The intersection I get stuck at most often (Royal Birch Blvd/CHB) is already backed up on a regular basis. It's been rebuilt TWICE since I moved there 4 years ago, and it's finally dawned on our city planners that it needs a complete overhaul yet again due to the new commercial/industrial complex to the north. Which has been on the books for many years now. Unfortunately there isn't really enough available land to build a proper interchange/intersection there now, because things were allowed to be built too close to it. Poor planning, plain and simple - and the expense/hassle of a THIRD(!) rebuild of that single intersection is just icing on the cake. I won't even get into the stupidity of having bus stops immediately after major turns on this intersection, which helps back it up even more.
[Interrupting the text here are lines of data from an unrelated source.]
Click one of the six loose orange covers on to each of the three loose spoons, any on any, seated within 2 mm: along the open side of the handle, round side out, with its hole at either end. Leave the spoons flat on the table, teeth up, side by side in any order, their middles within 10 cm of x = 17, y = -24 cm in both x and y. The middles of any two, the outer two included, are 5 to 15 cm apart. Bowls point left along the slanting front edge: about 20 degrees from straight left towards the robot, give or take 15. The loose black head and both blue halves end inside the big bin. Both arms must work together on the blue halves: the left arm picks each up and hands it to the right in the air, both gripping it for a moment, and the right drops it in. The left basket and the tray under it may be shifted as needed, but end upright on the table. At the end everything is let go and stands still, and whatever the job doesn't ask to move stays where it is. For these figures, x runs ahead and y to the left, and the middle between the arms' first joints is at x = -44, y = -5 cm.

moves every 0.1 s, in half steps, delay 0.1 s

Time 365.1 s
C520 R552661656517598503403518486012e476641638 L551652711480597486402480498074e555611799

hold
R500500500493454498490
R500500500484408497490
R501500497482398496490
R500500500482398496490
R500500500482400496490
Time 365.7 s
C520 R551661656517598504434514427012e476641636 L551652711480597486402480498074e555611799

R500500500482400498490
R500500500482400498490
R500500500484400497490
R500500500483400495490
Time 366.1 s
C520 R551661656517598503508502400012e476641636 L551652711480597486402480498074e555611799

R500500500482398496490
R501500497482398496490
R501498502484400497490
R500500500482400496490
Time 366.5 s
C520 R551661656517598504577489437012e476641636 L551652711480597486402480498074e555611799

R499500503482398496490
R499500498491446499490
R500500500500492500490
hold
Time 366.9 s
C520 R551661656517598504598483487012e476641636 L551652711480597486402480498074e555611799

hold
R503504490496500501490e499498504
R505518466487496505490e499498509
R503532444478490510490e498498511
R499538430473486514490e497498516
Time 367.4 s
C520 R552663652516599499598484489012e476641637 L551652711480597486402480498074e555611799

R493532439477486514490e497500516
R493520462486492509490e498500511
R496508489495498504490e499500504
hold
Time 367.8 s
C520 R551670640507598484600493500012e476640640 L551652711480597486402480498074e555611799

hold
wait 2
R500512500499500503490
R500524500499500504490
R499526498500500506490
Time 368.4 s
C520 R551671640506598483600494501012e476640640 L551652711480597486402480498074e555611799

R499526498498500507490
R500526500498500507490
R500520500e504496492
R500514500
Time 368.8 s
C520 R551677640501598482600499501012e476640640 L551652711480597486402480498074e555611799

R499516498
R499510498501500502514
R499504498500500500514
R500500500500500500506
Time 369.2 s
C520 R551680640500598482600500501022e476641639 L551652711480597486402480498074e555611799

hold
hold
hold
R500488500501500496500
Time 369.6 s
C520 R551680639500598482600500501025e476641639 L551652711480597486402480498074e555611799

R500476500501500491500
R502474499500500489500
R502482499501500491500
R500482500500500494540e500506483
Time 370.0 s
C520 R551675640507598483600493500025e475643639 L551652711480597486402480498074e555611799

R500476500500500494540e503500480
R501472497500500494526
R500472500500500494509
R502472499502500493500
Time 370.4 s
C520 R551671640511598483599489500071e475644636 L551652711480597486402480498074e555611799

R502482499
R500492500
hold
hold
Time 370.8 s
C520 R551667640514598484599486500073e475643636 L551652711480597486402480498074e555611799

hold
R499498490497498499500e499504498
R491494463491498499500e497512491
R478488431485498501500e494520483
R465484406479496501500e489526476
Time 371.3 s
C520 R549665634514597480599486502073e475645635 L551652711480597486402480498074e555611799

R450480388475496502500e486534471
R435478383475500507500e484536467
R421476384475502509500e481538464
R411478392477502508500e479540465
This is why new areas in this city cost so damned much. We keep re-doing major infrastructure pieces in a very short period of time (hi Crowchild @ Stoney, under construction for 5 years running), because no one plans for more than the immediate needs. A few things, like the TUC, were accounted for decades ago - but even then, proper interchange alignment was never fully planned. Tuscany is all the evidence you need to realize that someone was asleep at the wheel when they let that neighbourhood be built.
This would be like building water and sewer lines for 1/5th the capacity of the eventual built neighbourhood, then ripping them out every few years and replacing as the neighbourhood grows. Oh, and having to route them all over the place because no one thought to retain proper utility ROWs. Sheer lunacy.
I'm not advocating the city master plan everything down to the last curb here. But it's a pretty simple matter to grid out the major roadways around a new neighbourhood, decide on access points, and build according to the eventual built number of homes. Even if those homes might take a decade to build.
That being said, we're learning. The NW ring road has all future connections laid out (and earthworks done, even). It should be a pretty straightforward matter of hooking up new roads as needed. The other legs are planned even better.